Ollama¶
Use locally-hosted models via Ollama with the ollama: prefix. No API key required.
Setup¶
- Install Ollama
- Pull a model:
ollama pull llama3 - Ollama runs locally on port 11434 by default
# Optional: configure custom endpoint
export OLLAMA_API_BASE_URL="http://localhost:11434/v1"
export OLLAMA_API_KEY="" # Optional, usually not needed
Available Models¶
Any model available in Ollama can be used:
| Model | Size | Description |
|---|---|---|
llama3 | 8B | Meta's Llama 3 |
llama3:70b | 70B | Larger Llama 3 |
mistral | 7B | Mistral 7B |
mixtral | 47B | Mixtral MoE |
codellama | 7B | Code-focused Llama |
phi3 | 3.8B | Microsoft Phi-3 |
Usage¶
from eval_lib import AnswerRelevancyMetric, BiasMetric
metric = AnswerRelevancyMetric(model="ollama:llama3", threshold=0.6)

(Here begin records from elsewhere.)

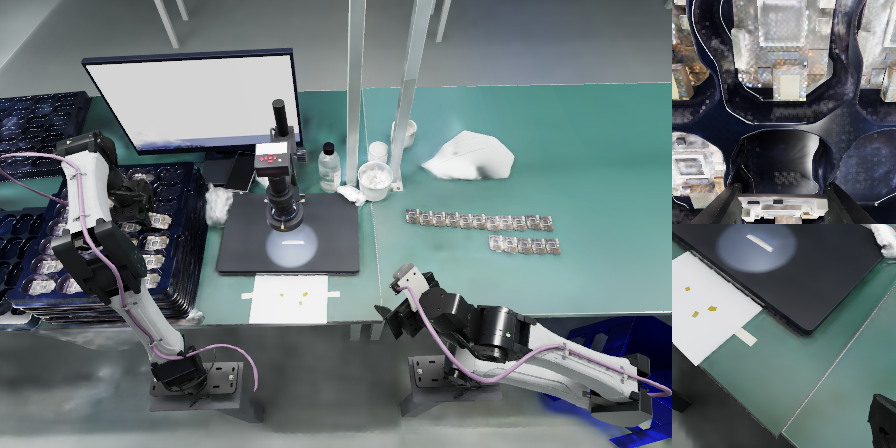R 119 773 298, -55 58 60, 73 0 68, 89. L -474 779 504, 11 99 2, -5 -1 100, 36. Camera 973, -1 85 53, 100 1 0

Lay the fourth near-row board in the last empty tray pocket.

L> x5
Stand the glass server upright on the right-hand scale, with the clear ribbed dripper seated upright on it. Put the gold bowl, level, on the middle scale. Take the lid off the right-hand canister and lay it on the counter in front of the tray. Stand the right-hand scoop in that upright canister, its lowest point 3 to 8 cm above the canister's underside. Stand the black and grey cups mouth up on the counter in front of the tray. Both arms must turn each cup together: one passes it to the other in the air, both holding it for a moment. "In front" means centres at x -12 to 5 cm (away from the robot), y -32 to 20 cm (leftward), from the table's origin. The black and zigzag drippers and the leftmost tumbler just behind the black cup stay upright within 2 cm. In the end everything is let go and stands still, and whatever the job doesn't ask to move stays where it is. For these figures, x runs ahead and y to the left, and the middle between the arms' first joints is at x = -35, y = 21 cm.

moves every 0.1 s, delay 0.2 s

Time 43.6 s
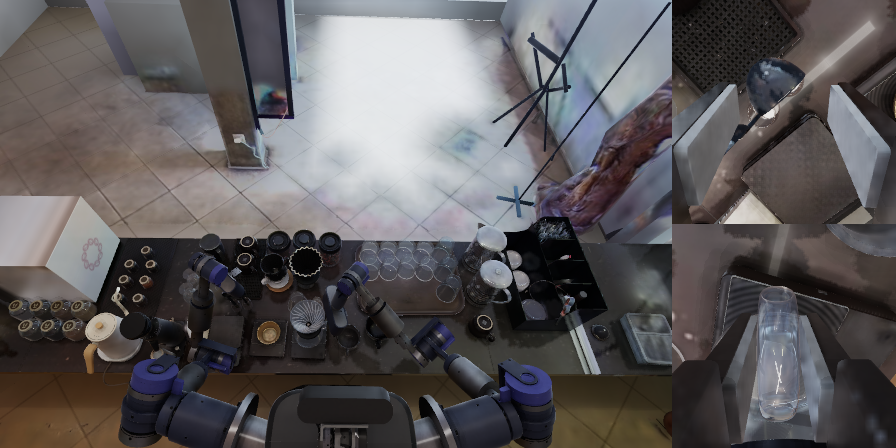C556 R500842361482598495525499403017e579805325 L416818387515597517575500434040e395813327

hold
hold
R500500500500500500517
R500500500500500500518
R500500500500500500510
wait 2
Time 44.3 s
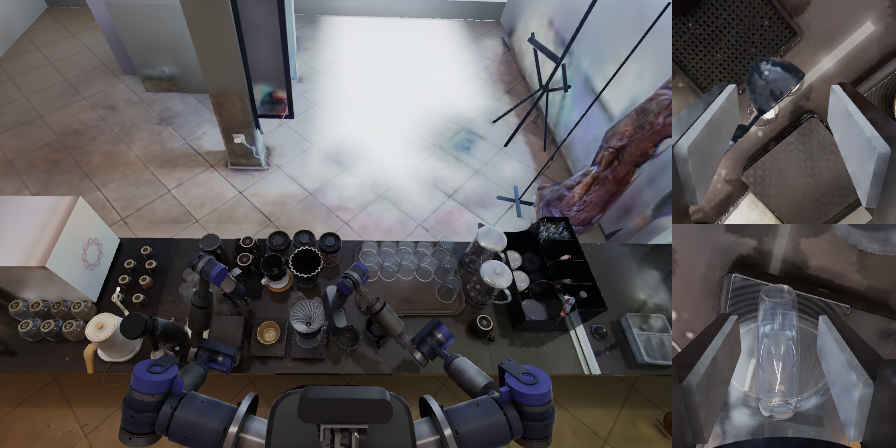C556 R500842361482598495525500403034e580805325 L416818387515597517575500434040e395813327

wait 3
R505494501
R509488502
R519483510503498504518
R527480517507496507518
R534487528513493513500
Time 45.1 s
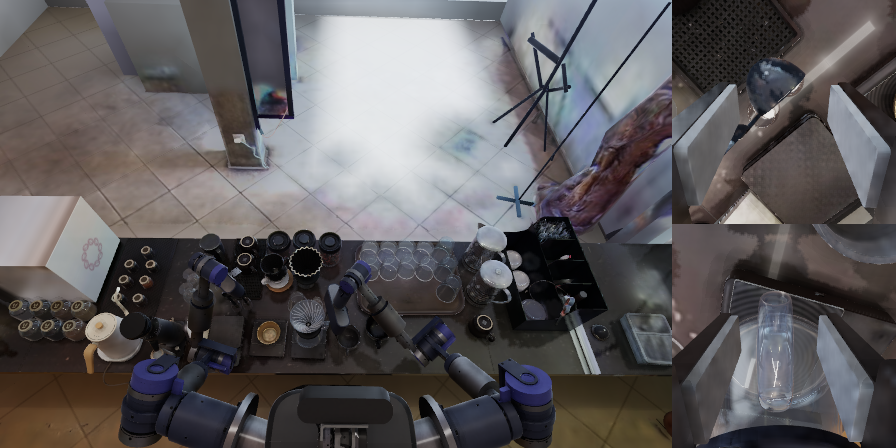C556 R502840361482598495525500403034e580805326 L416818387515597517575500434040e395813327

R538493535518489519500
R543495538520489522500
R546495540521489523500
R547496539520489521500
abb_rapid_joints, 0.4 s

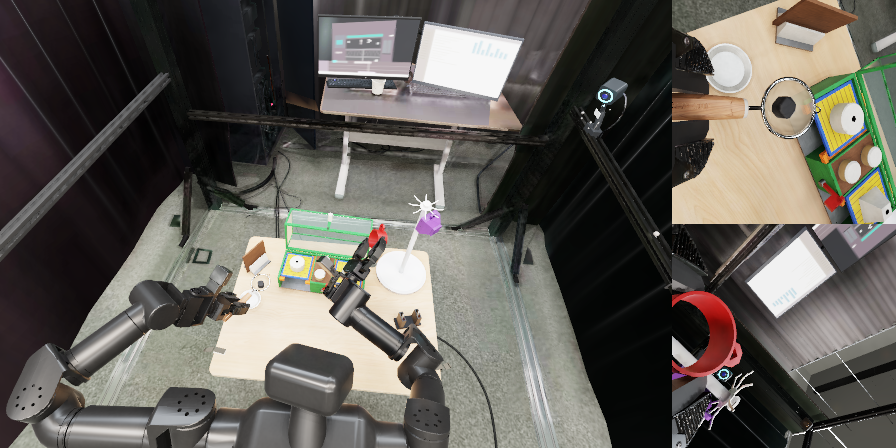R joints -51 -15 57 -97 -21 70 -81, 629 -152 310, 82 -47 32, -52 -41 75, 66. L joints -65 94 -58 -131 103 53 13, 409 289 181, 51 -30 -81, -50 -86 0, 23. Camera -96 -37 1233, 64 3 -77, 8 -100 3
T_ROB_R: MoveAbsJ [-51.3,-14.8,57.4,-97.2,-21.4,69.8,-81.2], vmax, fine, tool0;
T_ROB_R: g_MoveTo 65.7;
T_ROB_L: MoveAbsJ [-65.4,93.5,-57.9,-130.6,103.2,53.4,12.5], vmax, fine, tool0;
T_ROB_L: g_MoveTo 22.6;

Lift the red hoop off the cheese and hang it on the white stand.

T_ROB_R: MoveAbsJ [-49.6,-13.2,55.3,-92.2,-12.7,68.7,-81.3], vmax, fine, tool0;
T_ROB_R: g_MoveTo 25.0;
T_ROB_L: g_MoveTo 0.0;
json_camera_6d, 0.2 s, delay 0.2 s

metric = BiasMetric(model="ollama:mistral", threshold=0.7)
Advantages¶
- Free — no API costs
- Private — data never leaves your machine
- Fast — no network latency (with GPU)
Limitations¶
- Quality depends on model size and capability
- Requires local compute resources (GPU recommended)
- Smaller models may produce less reliable evaluation results
- Cost tracking returns
None(no API costs)
Tip
For best results with Ollama, use larger models (70B+) for evaluation metrics. Smaller models may struggle with the nuanced reasoning required for verdict generation.